Compute matrix functions without materializing large matrices¶
Sometimes, we need to compute matrix exponentials, log-determinants, or similar functions of matrices, but our matrices are too big to use functions from scipy.linalg or jax.scipy.linalg. However, matrix-free linear algebra scales to even the largest of matrices. Here is how to use Matfree to compute functions of large matrices.
import functools
import jax
from matfree import decomp, funm
n = 7 # imagine n = 10^5 or larger
key = jax.random.PRNGKey(1)
key, subkey = jax.random.split(key, num=2)
large_matrix = jax.random.normal(subkey, shape=(n, n))
The expected value is computed with jax.scipy.linalg.
key, subkey = jax.random.split(key, num=2)
vector = jax.random.normal(subkey, shape=(n,))
expected = jax.scipy.linalg.expm(large_matrix) @ vector
print(expected)
[ 0.5121861 1.0731273 -1.1475035 -1.6931866 0.06646963 -1.1467085 0.66265297]
Instead of using jax.scipy.linalg, we can use matrix-vector products in combination with the Arnoldi iteration to approximate the matrix-function-vector product.
def large_matvec(v):
"""Evaluate a matrix-vector product."""
return large_matrix @ v
num_matvecs = 5
arnoldi = decomp.hessenberg(num_matvecs, reortho="full")
dense_funm = funm.dense_funm_pade_exp()
matfun_vec = funm.funm_arnoldi(dense_funm, arnoldi)
received = matfun_vec(large_matvec, vector)
print(received)
[ 0.5136445 1.0897965 -1.1209555 -1.7069302 0.03098169 -1.1719893 0.67968863]
The matrix-function vector product can be combined with all usual JAX transformations.

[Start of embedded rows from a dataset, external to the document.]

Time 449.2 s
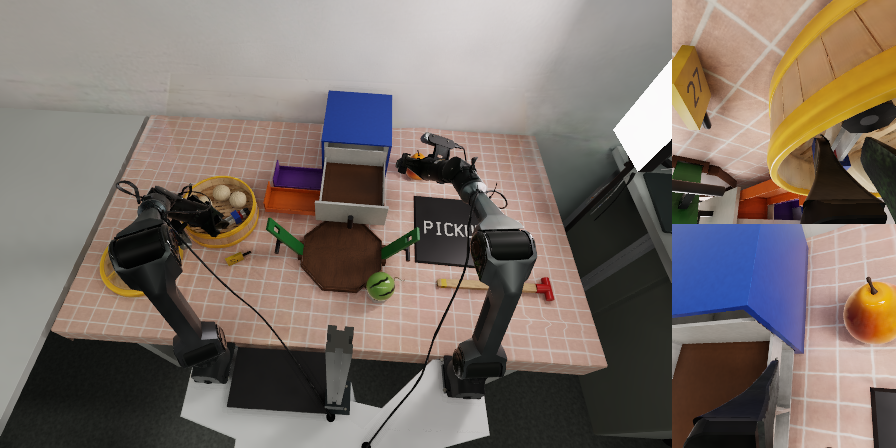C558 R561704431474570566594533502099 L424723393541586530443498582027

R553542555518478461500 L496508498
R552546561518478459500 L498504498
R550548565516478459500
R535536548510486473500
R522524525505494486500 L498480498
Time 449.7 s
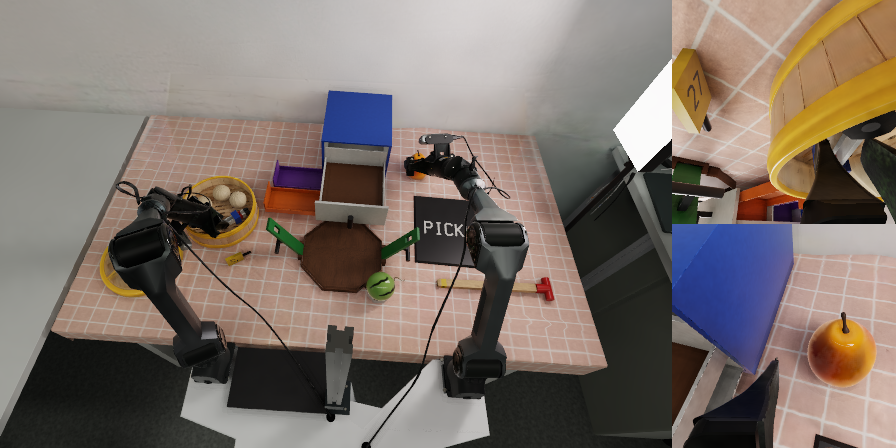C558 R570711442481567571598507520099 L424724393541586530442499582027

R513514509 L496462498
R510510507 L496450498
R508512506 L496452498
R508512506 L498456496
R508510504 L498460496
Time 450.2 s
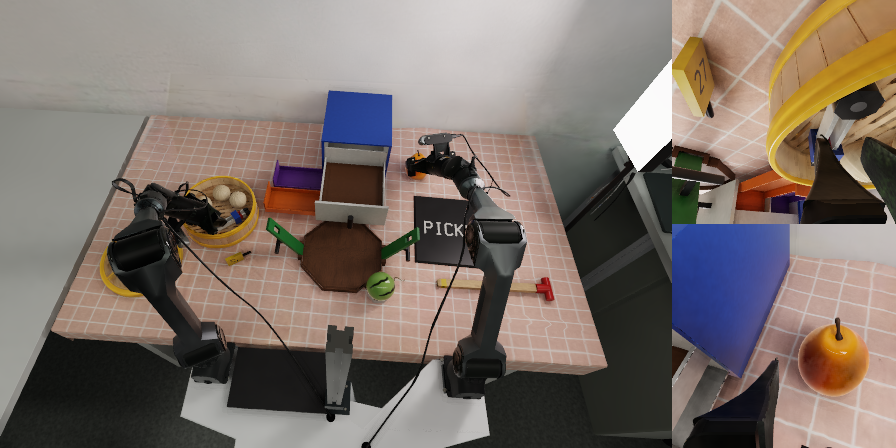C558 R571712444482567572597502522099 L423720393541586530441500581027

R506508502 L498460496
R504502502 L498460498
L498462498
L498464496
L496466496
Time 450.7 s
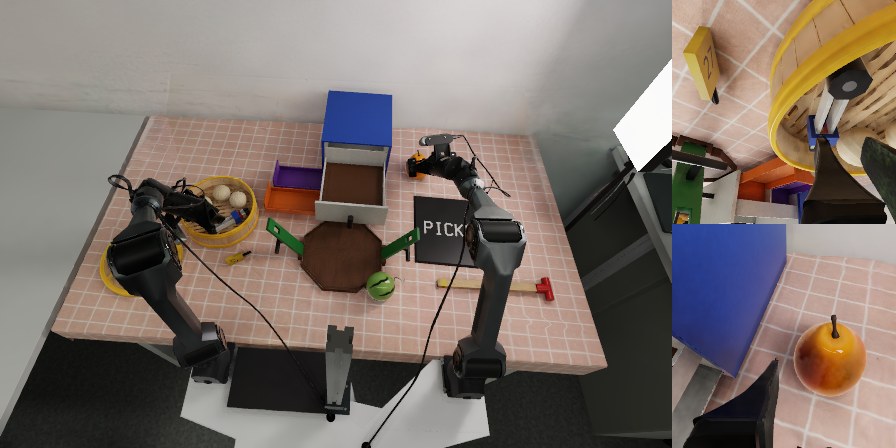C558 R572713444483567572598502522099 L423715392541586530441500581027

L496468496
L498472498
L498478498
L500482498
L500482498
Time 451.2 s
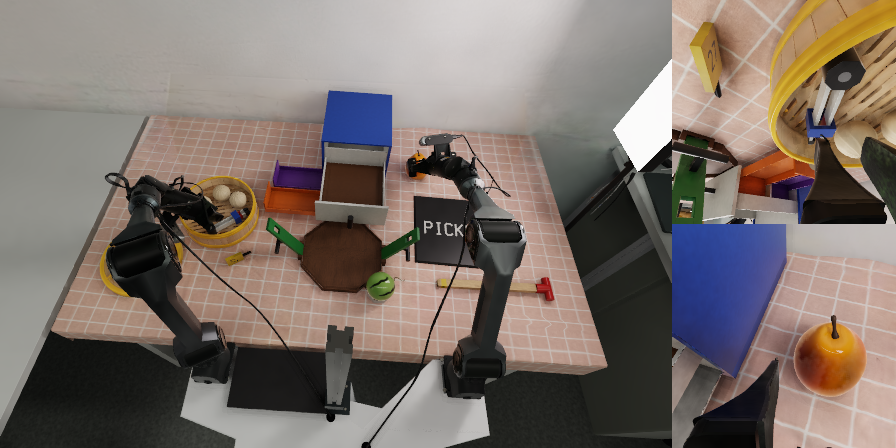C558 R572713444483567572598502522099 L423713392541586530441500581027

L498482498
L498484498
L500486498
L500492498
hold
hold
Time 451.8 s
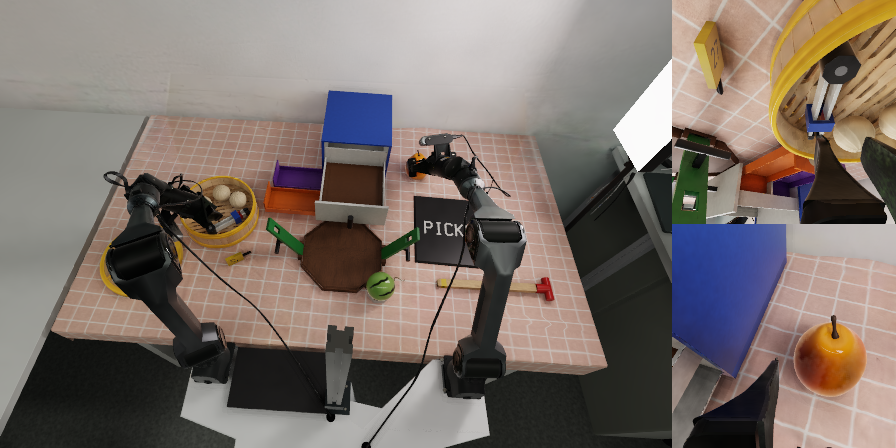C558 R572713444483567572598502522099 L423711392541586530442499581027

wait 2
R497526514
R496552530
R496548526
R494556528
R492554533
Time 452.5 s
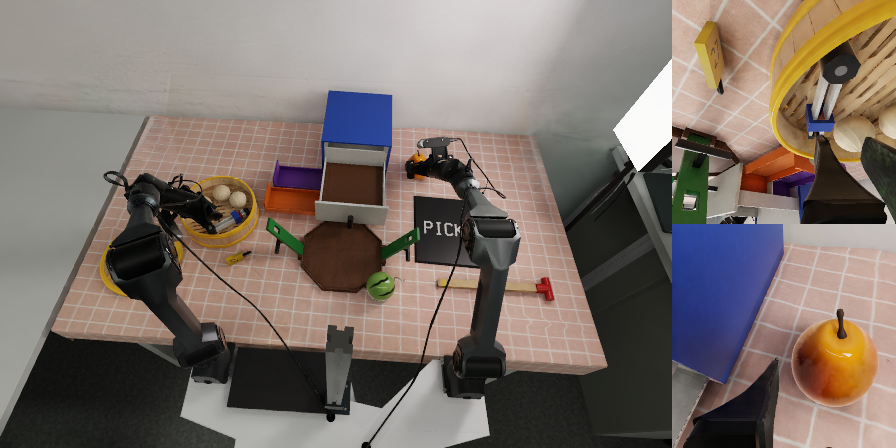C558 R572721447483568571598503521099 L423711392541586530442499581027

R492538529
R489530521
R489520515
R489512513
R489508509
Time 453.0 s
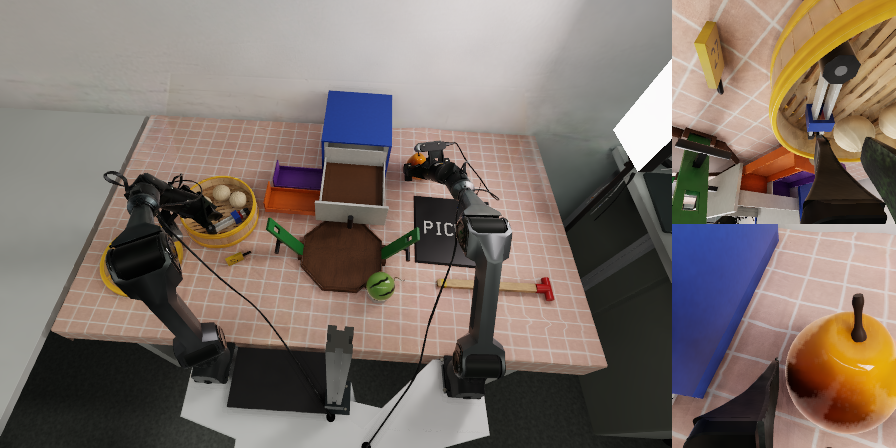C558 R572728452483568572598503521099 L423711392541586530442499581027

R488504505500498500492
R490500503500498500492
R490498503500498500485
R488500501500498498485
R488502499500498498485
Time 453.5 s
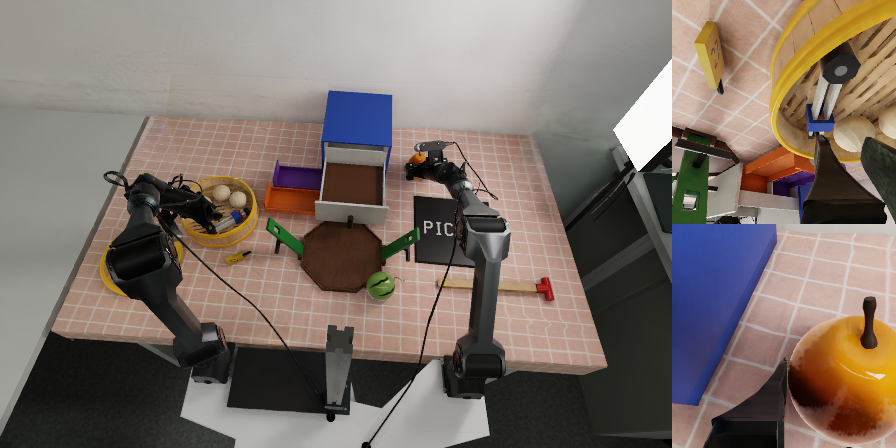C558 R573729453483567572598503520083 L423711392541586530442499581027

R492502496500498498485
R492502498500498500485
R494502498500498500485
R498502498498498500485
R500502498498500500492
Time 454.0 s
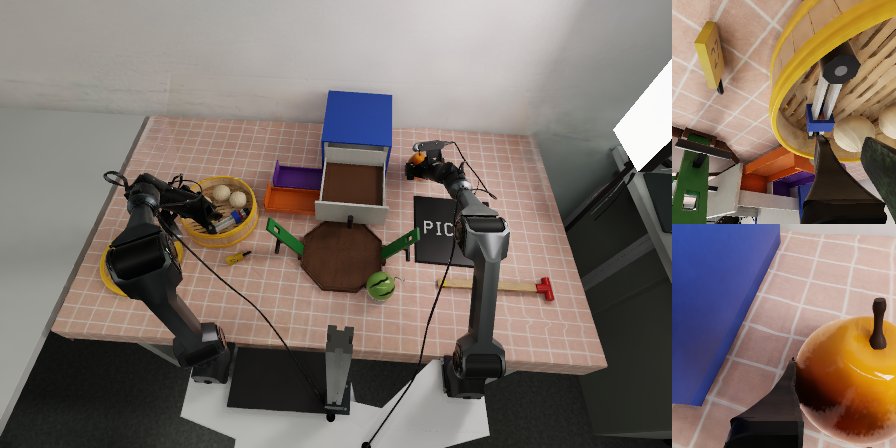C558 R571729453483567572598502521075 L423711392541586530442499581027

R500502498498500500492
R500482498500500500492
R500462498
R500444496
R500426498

For example, after fixing the matvec-function as the first argument, we can vectorize the matrix function with jax.vmap and compile it with jax.jit.
matfun_vec = functools.partial(matfun_vec, large_matvec)
key, subkey = jax.random.split(key, num=2)
vector_batch = jax.random.normal(subkey, shape=(5, n)) # a batch of 5 vectors
received = jax.jit(jax.vmap(matfun_vec))(vector_batch)
print(received.shape)
(5, 7)
Talking about function transformations: we can also reverse-mode-differentiate the matrix functions efficiently.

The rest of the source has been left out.